Davis started that way. I said, “Hold it. Untie her feet, take her to the cook tent, and tie her again, securely. Make sure the stove is nice and warm and she’s got plenty of blankets.”
“But—”
I was annoyed with him and with Libby. I was trying to read Holz’s mind at long range, and they weren’t being a bit of help.
“Do it,” I said.
“But I thought—”
“How much security clearance has she got with your people?”
“Well, none, but—”
“And none with me,” I said. “So leave her tied. Okay?”
So much for our mystery woman. She could remain a mystery, a hog-tied mystery, until I had time to bother with her.
32
It was warm and pleasant in the big cook tent with the fire crackling in the stove and a kerosine lantern throwing a yellow light over the table on which lay, now, just one exhibit: a
business-like 7mm Magnum rifle equipped with a six-power telescopic sight. One collar was back on the pup; the other had been tossed aside. Grant Nystrom’s revolver was back under my belt, which had been returned to duty, and the Buck knife was back in my pocket; but neither of these was apt to do me much good in this mountainous country, dealing with an expert and well-equipped long-range rifleman. Holz was no fuzzy-faced boy with a woodchuck gun. If I could stalk within two hundred yards of him without getting shot, I’d be doing well. But first I had to find him.

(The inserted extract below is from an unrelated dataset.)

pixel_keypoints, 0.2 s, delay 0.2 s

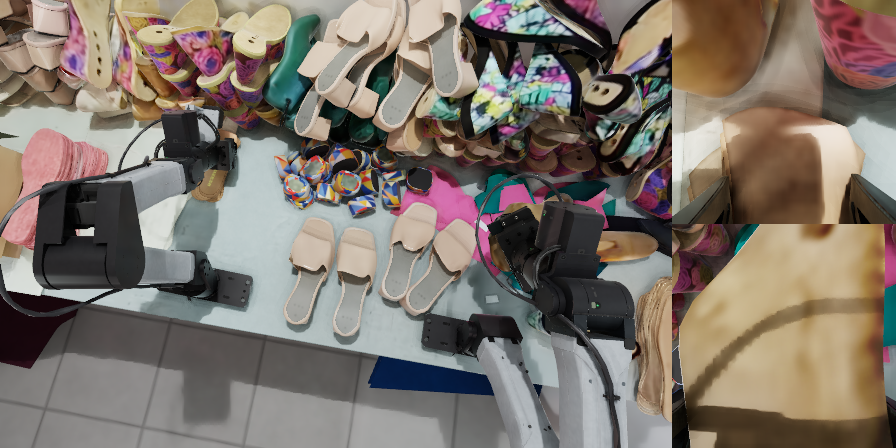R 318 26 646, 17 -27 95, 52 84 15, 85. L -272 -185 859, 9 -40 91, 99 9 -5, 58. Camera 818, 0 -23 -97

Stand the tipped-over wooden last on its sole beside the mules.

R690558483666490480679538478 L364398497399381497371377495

Libby said angrily, “Matthew Helm, if you don’t cut me loose this minute, I… I’ll…” She was so mad she couldn’t finish the sentence.
I looked at her where she’d been bedded down comfortably near the stove. Her hair was mussed and her face was pink and lovely among the rough blankets.
I said, “You’re warm and dry. You couldn’t go anywhere even if you weren’t tied up. Now shut up and let me figure something out, will you?”
“But I don’t understand! It’s so damn unreasonable, darling. You can’t think I—”
“Look,” I said warily, “at the moment, strange as it may seem and unflattering though it may be, I don’t have time to think about you at all. That’s why you’re tied up, so I don’t have to think about you. When I’ve taken care of Mr. Wood, I’ll deal with you. Maybe I’ll apologize. Maybe I’ll even bend over and let you kick me hard. Okay? In the meantime, just be quiet.”
“Well, I don’t know what you expect to accomplish by just sitting there staring at that silly rifle—”
I drew a long breath and took a handkerchief from my pocket. It wasn’t very clean. I twisted it to form a loose rope, deliberately.
“If you insist,” I said, “if you absolutely insist on being gagged as well as tied—”
“Matt, you wouldn’t dare!”
I started to rise, but settled again as Pat Bellman entered the tent. She had a yellow cartridge box in her hand, and for a moment I was hopeful, then I saw that it was too small to hold the long Magnum cartridges.